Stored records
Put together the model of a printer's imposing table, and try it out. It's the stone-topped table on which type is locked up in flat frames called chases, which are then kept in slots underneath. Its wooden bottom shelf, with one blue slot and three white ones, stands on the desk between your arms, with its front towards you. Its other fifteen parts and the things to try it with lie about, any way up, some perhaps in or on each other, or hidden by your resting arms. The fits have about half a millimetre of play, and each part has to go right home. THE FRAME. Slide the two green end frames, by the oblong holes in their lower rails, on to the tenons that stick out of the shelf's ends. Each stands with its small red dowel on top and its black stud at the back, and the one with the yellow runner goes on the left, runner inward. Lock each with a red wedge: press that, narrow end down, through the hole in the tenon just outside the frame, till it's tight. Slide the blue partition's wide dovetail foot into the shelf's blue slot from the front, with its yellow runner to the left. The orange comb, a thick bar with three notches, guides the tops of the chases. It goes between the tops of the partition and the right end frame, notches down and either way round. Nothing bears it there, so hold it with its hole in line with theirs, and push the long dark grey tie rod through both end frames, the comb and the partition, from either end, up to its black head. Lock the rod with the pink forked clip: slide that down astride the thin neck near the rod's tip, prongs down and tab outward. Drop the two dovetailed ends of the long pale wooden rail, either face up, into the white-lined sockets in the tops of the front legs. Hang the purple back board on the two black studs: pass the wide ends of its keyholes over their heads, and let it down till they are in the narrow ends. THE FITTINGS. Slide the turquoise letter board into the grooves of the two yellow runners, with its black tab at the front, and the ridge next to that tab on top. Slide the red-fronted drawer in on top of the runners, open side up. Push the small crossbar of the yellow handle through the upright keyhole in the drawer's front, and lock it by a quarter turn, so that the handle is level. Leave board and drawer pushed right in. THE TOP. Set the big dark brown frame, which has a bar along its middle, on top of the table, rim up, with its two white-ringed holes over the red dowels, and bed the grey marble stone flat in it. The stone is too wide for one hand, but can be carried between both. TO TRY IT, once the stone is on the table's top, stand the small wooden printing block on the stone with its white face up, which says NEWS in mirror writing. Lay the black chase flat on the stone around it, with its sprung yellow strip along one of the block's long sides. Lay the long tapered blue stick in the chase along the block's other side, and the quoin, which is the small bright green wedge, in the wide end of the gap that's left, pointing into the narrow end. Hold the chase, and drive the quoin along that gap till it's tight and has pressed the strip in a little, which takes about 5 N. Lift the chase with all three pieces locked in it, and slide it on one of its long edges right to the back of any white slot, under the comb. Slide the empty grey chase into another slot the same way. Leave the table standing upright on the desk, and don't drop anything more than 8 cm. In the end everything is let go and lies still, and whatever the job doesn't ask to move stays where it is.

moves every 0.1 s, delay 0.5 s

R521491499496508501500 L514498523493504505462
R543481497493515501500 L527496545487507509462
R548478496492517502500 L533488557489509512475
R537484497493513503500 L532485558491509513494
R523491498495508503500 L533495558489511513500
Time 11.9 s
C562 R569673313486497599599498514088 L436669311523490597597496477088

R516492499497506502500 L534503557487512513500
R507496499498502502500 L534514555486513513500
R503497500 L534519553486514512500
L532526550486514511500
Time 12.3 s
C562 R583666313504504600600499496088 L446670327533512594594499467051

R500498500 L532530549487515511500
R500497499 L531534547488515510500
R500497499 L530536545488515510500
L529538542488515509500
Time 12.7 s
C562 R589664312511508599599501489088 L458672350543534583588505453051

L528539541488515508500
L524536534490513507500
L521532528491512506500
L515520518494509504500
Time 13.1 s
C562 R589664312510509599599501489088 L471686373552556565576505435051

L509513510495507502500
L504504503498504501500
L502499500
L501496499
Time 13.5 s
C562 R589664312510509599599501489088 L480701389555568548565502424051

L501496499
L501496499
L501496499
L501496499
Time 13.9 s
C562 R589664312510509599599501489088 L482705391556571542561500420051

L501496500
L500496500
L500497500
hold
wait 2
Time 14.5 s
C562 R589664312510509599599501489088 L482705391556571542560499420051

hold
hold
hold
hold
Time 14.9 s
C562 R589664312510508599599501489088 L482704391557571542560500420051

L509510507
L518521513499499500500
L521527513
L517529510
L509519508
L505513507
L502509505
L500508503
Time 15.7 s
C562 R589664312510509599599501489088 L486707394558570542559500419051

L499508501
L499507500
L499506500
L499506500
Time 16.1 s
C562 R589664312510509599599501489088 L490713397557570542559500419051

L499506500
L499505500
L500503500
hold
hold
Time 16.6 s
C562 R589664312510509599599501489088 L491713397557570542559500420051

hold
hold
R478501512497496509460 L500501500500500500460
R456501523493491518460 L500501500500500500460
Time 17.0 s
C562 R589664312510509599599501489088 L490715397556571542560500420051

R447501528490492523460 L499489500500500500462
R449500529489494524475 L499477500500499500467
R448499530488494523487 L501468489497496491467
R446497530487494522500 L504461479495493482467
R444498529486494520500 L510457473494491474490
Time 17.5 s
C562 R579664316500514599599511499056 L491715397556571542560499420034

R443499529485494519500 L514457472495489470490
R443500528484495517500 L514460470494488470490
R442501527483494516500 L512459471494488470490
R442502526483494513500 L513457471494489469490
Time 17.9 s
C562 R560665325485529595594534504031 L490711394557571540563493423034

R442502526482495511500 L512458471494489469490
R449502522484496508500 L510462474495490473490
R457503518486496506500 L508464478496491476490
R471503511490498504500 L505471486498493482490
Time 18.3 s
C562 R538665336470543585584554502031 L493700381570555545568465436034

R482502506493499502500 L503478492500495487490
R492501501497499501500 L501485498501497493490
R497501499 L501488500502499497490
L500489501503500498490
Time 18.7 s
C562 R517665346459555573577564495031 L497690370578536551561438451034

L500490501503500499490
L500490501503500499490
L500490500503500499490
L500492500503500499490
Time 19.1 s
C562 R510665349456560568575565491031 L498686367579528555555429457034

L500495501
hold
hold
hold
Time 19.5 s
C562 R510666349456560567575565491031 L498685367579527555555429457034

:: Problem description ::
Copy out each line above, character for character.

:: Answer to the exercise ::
Put together the model of a printer's imposing table, and try it out. It's the stone-topped table on which type is locked up in flat frames called chases, which are then kept in slots underneath. Its wooden bottom shelf, with one blue slot and three white ones, stands on the desk between your arms, with its front towards you. Its other fifteen parts and the things to try it with lie about, any way up, some perhaps in or on each other, or hidden by your resting arms. The fits have about half a millimetre of play, and each part has to go right home. THE FRAME. Slide the two green end frames, by the oblong holes in their lower rails, on to the tenons that stick out of the shelf's ends. Each stands with its small red dowel on top and its black stud at the back, and the one with the yellow runner goes on the left, runner inward. Lock each with a red wedge: press that, narrow end down, through the hole in the tenon just outside the frame, till it's tight. Slide the blue partition's wide dovetail foot into the shelf's blue slot from the front, with its yellow runner to the left. The orange comb, a thick bar with three notches, guides the tops of the chases. It goes between the tops of the partition and the right end frame, notches down and either way round. Nothing bears it there, so hold it with its hole in line with theirs, and push the long dark grey tie rod through both end frames, the comb and the partition, from either end, up to its black head. Lock the rod with the pink forked clip: slide that down astride the thin neck near the rod's tip, prongs down and tab outward. Drop the two dovetailed ends of the long pale wooden rail, either face up, into the white-lined sockets in the tops of the front legs. Hang the purple back board on the two black studs: pass the wide ends of its keyholes over their heads, and let it down till they are in the narrow ends. THE FITTINGS. Slide the turquoise letter board into the grooves of the two yellow runners, with its black tab at the front, and the ridge next to that tab on top. Slide the red-fronted drawer in on top of the runners, open side up. Push the small crossbar of the yellow handle through the upright keyhole in the drawer's front, and lock it by a quarter turn, so that the handle is level. Leave board and drawer pushed right in. THE TOP. Set the big dark brown frame, which has a bar along its middle, on top of the table, rim up, with its two white-ringed holes over the red dowels, and bed the grey marble stone flat in it. The stone is too wide for one hand, but can be carried between both. TO TRY IT, once the stone is on the table's top, stand the small wooden printing block on the stone with its white face up, which says NEWS in mirror writing. Lay the black chase flat on the stone around it, with its sprung yellow strip along one of the block's long sides. Lay the long tapered blue stick in the chase along the block's other side, and the quoin, which is the small bright green wedge, in the wide end of the gap that's left, pointing into the narrow end. Hold the chase, and drive the quoin along that gap till it's tight and has pressed the strip in a little, which takes about 5 N. Lift the chase with all three pieces locked in it, and slide it on one of its long edges right to the back of any white slot, under the comb. Slide the empty grey chase into another slot the same way. Leave the table standing upright on the desk, and don't drop anything more than 8 cm. In the end everything is let go and lies still, and whatever the job doesn't ask to move stays where it is.

moves every 0.1 s, delay 0.5 s

R521491499496508501500 L514498523493504505462
R543481497493515501500 L527496545487507509462
R548478496492517502500 L533488557489509512475
R537484497493513503500 L532485558491509513494
R523491498495508503500 L533495558489511513500
Time 11.9 s
C562 R569673313486497599599498514088 L436669311523490597597496477088

R516492499497506502500 L534503557487512513500
R507496499498502502500 L534514555486513513500
R503497500 L534519553486514512500
L532526550486514511500
Time 12.3 s
C562 R583666313504504600600499496088 L446670327533512594594499467051

R500498500 L532530549487515511500
R500497499 L531534547488515510500
R500497499 L530536545488515510500
L529538542488515509500
Time 12.7 s
C562 R589664312511508599599501489088 L458672350543534583588505453051

L528539541488515508500
L524536534490513507500
L521532528491512506500
L515520518494509504500
Time 13.1 s
C562 R589664312510509599599501489088 L471686373552556565576505435051

L509513510495507502500
L504504503498504501500
L502499500
L501496499
Time 13.5 s
C562 R589664312510509599599501489088 L480701389555568548565502424051

L501496499
L501496499
L501496499
L501496499
Time 13.9 s
C562 R589664312510509599599501489088 L482705391556571542561500420051

L501496500
L500496500
L500497500
hold
wait 2
Time 14.5 s
C562 R589664312510509599599501489088 L482705391556571542560499420051

hold
hold
hold
hold
Time 14.9 s
C562 R589664312510508599599501489088 L482704391557571542560500420051

L509510507
L518521513499499500500
L521527513
L517529510
L509519508
L505513507
L502509505
L500508503
Time 15.7 s
C562 R589664312510509599599501489088 L486707394558570542559500419051

L499508501
L499507500
L499506500
L499506500
Time 16.1 s
C562 R589664312510509599599501489088 L490713397557570542559500419051

L499506500
L499505500
L500503500
hold
hold
Time 16.6 s
C562 R589664312510509599599501489088 L491713397557570542559500420051

hold
hold
R478501512497496509460 L500501500500500500460
R456501523493491518460 L500501500500500500460
Time 17.0 s
C562 R589664312510509599599501489088 L490715397556571542560500420051

R447501528490492523460 L499489500500500500462
R449500529489494524475 L499477500500499500467
R448499530488494523487 L501468489497496491467
R446497530487494522500 L504461479495493482467
R444498529486494520500 L510457473494491474490
Time 17.5 s
C562 R579664316500514599599511499056 L491715397556571542560499420034

R443499529485494519500 L514457472495489470490
R443500528484495517500 L514460470494488470490
R442501527483494516500 L512459471494488470490
R442502526483494513500 L513457471494489469490
Time 17.9 s
C562 R560665325485529595594534504031 L490711394557571540563493423034

R442502526482495511500 L512458471494489469490
R449502522484496508500 L510462474495490473490
R457503518486496506500 L508464478496491476490
R471503511490498504500 L505471486498493482490
Time 18.3 s
C562 R538665336470543585584554502031 L493700381570555545568465436034

R482502506493499502500 L503478492500495487490
R492501501497499501500 L501485498501497493490
R497501499 L501488500502499497490
L500489501503500498490
Time 18.7 s
C562 R517665346459555573577564495031 L497690370578536551561438451034

L500490501503500499490
L500490501503500499490
L500490500503500499490
L500492500503500499490
Time 19.1 s
C562 R510665349456560568575565491031 L498686367579528555555429457034

L500495501
hold
hold
hold
Time 19.5 s
C562 R510666349456560567575565491031 L498685367579527555555429457034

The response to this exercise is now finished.